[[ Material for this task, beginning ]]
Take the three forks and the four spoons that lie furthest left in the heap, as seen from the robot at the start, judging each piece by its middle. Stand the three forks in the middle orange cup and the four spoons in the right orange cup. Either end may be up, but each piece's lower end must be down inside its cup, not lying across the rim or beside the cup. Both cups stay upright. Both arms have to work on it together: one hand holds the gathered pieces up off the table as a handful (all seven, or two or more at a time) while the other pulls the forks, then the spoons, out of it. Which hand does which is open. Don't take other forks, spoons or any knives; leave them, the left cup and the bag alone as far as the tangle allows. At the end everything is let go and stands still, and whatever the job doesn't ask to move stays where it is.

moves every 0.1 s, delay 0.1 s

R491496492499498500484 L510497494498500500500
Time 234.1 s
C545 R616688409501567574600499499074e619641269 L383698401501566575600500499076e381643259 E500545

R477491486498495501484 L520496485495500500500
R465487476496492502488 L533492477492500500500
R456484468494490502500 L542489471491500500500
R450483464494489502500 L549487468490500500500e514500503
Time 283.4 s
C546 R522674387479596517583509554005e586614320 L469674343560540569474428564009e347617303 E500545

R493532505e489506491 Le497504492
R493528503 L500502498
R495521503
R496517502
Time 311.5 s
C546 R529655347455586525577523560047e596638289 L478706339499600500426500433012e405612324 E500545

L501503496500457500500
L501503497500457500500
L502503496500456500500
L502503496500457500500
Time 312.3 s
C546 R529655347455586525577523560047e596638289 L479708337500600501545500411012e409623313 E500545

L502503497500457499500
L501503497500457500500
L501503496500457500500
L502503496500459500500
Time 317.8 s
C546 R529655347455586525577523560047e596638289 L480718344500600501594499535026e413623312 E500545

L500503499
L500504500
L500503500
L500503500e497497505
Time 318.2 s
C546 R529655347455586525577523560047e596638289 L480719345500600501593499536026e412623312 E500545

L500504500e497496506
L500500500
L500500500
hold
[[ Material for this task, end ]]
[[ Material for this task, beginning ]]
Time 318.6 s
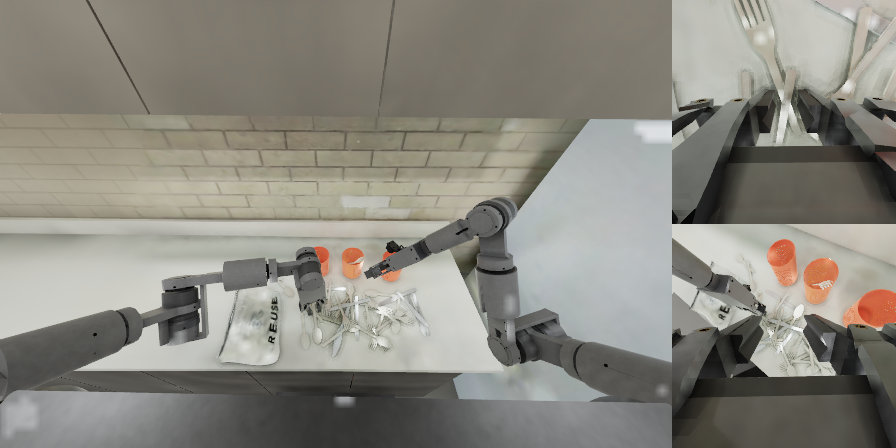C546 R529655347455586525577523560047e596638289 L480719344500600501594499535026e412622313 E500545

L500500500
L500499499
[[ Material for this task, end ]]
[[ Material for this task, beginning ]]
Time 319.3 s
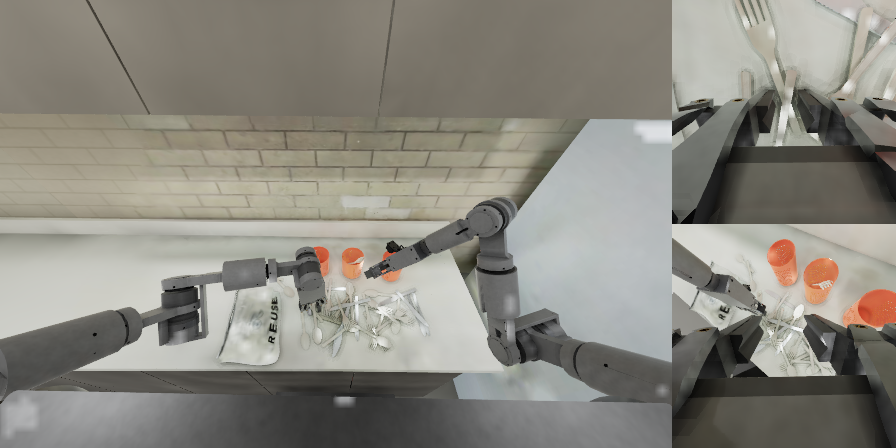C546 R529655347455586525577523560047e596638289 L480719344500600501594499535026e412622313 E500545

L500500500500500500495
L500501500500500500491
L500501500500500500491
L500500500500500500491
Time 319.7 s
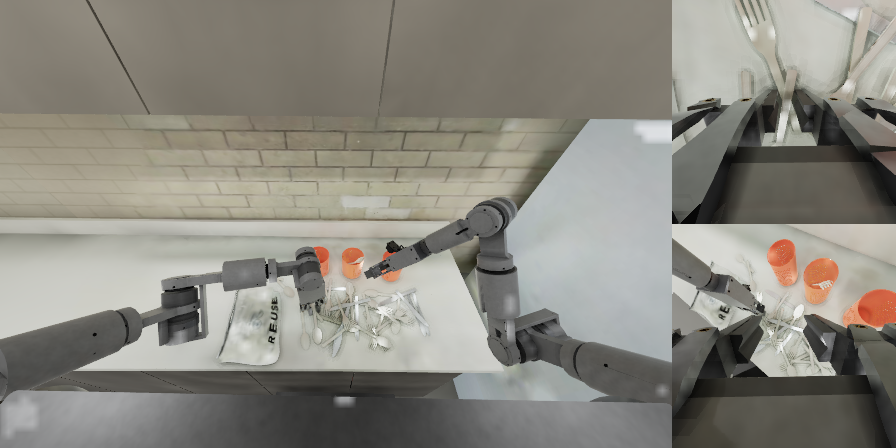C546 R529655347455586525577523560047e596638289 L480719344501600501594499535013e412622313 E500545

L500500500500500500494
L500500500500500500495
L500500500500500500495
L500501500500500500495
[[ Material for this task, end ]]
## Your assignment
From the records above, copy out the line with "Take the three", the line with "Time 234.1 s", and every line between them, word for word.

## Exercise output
Take the three forks and the four spoons that lie furthest left in the heap, as seen from the robot at the start, judging each piece by its middle. Stand the three forks in the middle orange cup and the four spoons in the right orange cup. Either end may be up, but each piece's lower end must be down inside its cup, not lying across the rim or beside the cup. Both cups stay upright. Both arms have to work on it together: one hand holds the gathered pieces up off the table as a handful (all seven, or two or more at a time) while the other pulls the forks, then the spoons, out of it. Which hand does which is open. Don't take other forks, spoons or any knives; leave them, the left cup and the bag alone as far as the tangle allows. At the end everything is let go and stands still, and whatever the job doesn't ask to move stays where it is.

moves every 0.1 s, delay 0.1 s

R491496492499498500484 L510497494498500500500
Time 234.1 s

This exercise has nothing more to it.